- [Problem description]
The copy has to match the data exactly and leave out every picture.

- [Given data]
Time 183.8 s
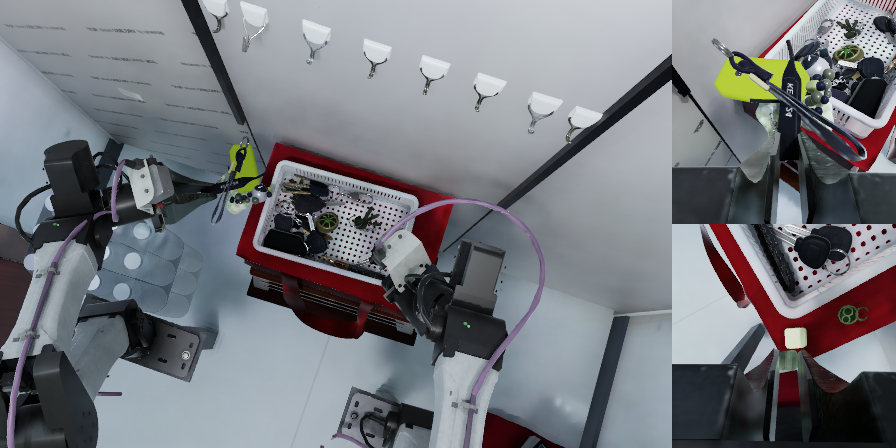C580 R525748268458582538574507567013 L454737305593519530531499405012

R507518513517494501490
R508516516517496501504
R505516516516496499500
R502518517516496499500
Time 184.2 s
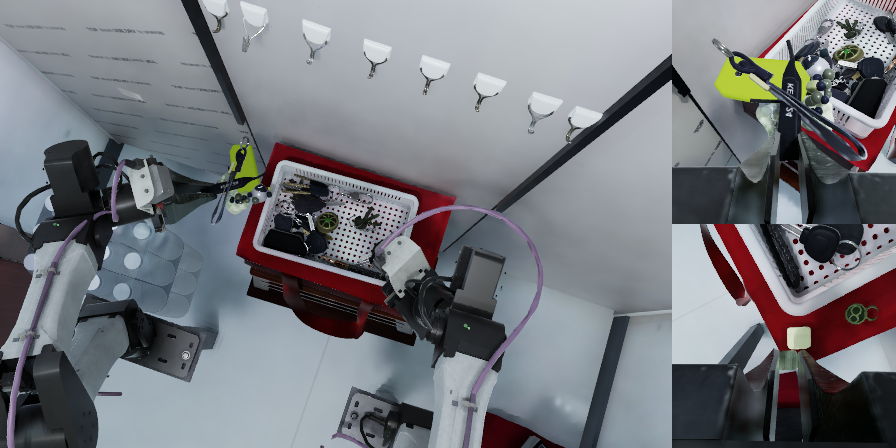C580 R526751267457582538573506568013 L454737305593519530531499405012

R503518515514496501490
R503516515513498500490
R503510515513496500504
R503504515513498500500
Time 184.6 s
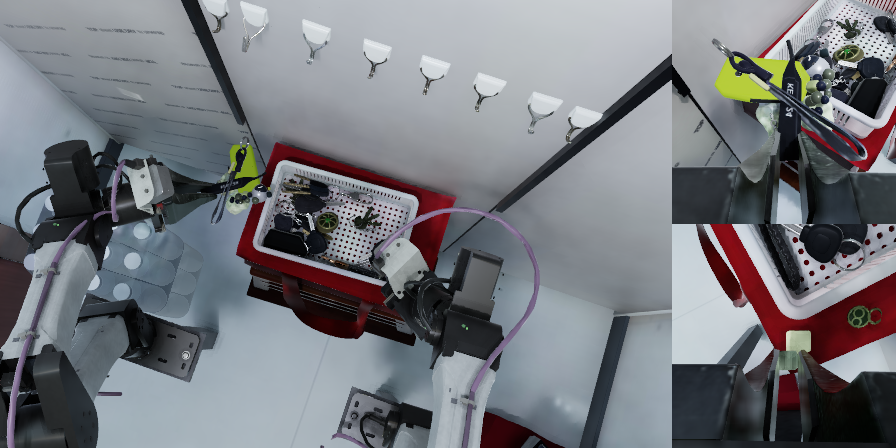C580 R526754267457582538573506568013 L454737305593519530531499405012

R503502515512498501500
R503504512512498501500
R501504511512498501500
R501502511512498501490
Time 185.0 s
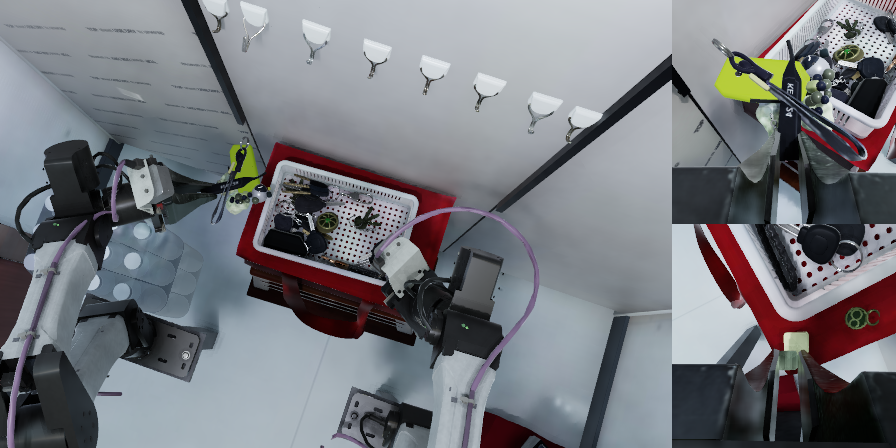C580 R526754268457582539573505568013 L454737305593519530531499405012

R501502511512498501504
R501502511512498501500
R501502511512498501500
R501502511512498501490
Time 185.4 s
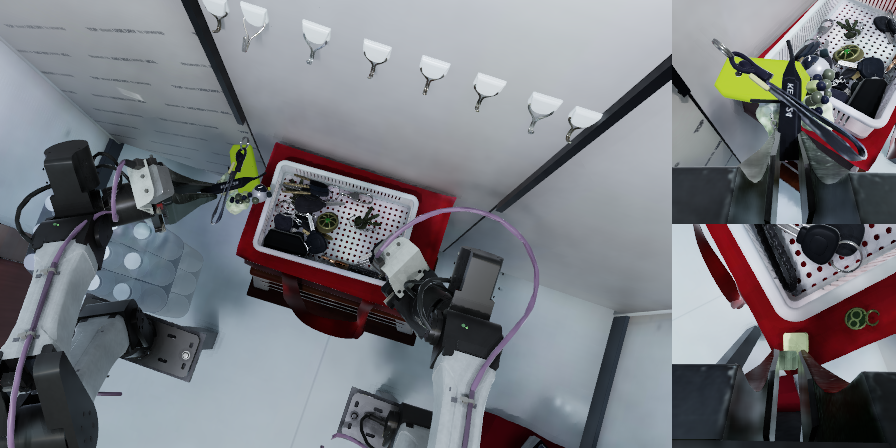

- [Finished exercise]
Time 183.8 s
C580 R525748268458582538574507567013 L454737305593519530531499405012

R507518513517494501490
R508516516517496501504
R505516516516496499500
R502518517516496499500
Time 184.2 s
C580 R526751267457582538573506568013 L454737305593519530531499405012

R503518515514496501490
R503516515513498500490
R503510515513496500504
R503504515513498500500
Time 184.6 s
C580 R526754267457582538573506568013 L454737305593519530531499405012

R503502515512498501500
R503504512512498501500
R501504511512498501500
R501502511512498501490
Time 185.0 s
C580 R526754268457582539573505568013 L454737305593519530531499405012

R501502511512498501504
R501502511512498501500
R501502511512498501500
R501502511512498501490
Time 185.4 s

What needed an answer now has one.